According to Toastmasters International CEO Richard Peck, “Toastmasters helps you communicate across a spectrum of individuals.”
That’s a sentiment echoed by Nic Gomez. The Washington Heights resident belongs to Pride Toastmasters, which in non-COVID times meets at the LGBT Center in the West Village on Thursday nights.
As an events producer, “I work with luxury clients and it’s important that I’m articulate,” he said.
Some of the group’s members come for the same reasons, others to improve their command of the English language, to gain confidence before or after they’ve been promoted, “or even prepare to come out at work,” said Gomez. “Ours is a welcoming, open and safe community.”
While many of the city’s clubs are sponsored by corporations and tend to abide by certain decorum (after all, you are among your co-workers) at Pride Toastmasters, topics like politics, sex and discrimination “are both accepted and welcome,” said Gomez, adding that it aims to be an affirming community that has a lot of fun.
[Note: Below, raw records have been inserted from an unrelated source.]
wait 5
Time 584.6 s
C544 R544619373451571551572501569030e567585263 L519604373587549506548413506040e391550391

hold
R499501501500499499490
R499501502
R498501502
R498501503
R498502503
Membership to Toastmasters is $45 biannually, and individual groups may charge small, additional monthly fees to cover rent and other expenses. The organization is nonprofit and, except for the corporate and specialty groups, open to all.
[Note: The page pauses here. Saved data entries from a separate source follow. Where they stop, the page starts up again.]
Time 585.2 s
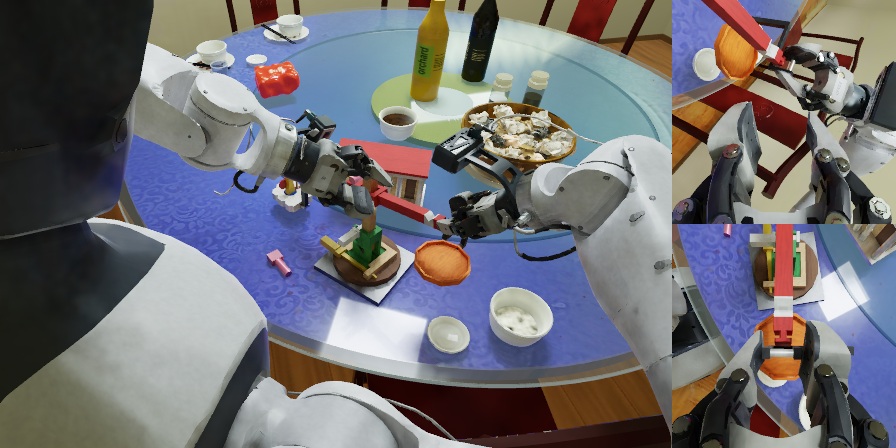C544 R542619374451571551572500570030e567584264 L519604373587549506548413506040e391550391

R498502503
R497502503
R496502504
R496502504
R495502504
Genevieve G. Jones, president of Focus Consulting Group, first walked into Toastmasters as a guest. “I went out of curiosity,” she said. After observing a meeting or two, Jones quickly saw value. While she was interested in improving her speaking skills, “I really wanted to learn to listen deeply,” she said, explaining that it’s fundamental to her career coaching practice. “It’s hard to offer specific feedback on what a person did well and where they might improve unless you truly hear what they are saying.”
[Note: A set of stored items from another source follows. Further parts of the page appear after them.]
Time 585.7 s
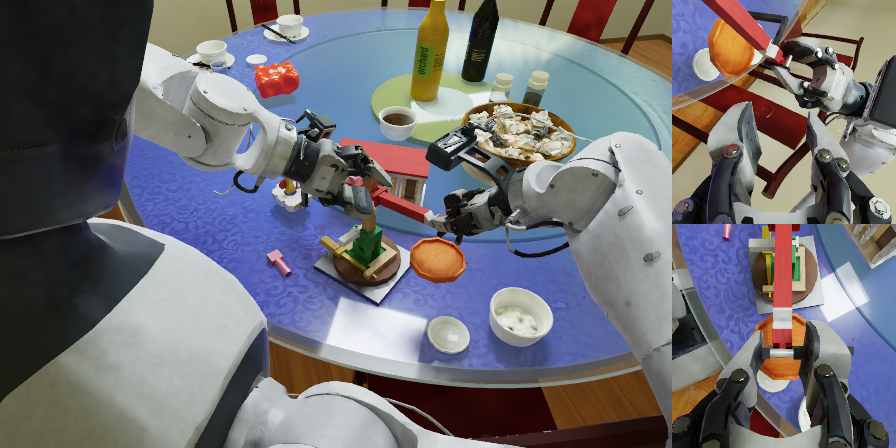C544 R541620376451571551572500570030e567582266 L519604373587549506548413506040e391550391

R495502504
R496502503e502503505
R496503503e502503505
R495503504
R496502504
Another takeaway from Jones’ Toastmasters experience? “It’s a great place to network and find friends.” In her group, members ranged in age from 20 to 77 and from entry-level workers to CEOs. “Members often return to mentor and give back,” she said.
Rochelle Rice, a former professional jazz dancer, learned how to become an award winning public speaker at Toastmasters. “I knew how to move my body and I knew how to speak. Toastmasters taught me how to blend the two,” she said.
As a member of Bryant Park Toastmasters for more than two decades, Rice is now a paid public speaker and “conference energizer” with topics like “Creating a Buffet of Movement,” “Size Sensitivity in the Workplace” and more.
Despite the fact that Rice has given almost 1,000 keynotes, she still gets nervous before speaking, but that doesn’t dissuade her. “Toastmasters has provided me with structure,” she said. “My change in confidence level is tremendous.”
The organization most recently introduced a “learning paths” curriculum which includes dynamic leadership, structured coaching, engaging humor, innovative planning, leadership development and more. Each path ends with an ability to demonstrate what you have just learned.
There are also opportunities to become club officers, treasurers, public relations specialists, meeting organizers and more.
“You can gain experience here that may not be available to you at work,” said Kidwingira.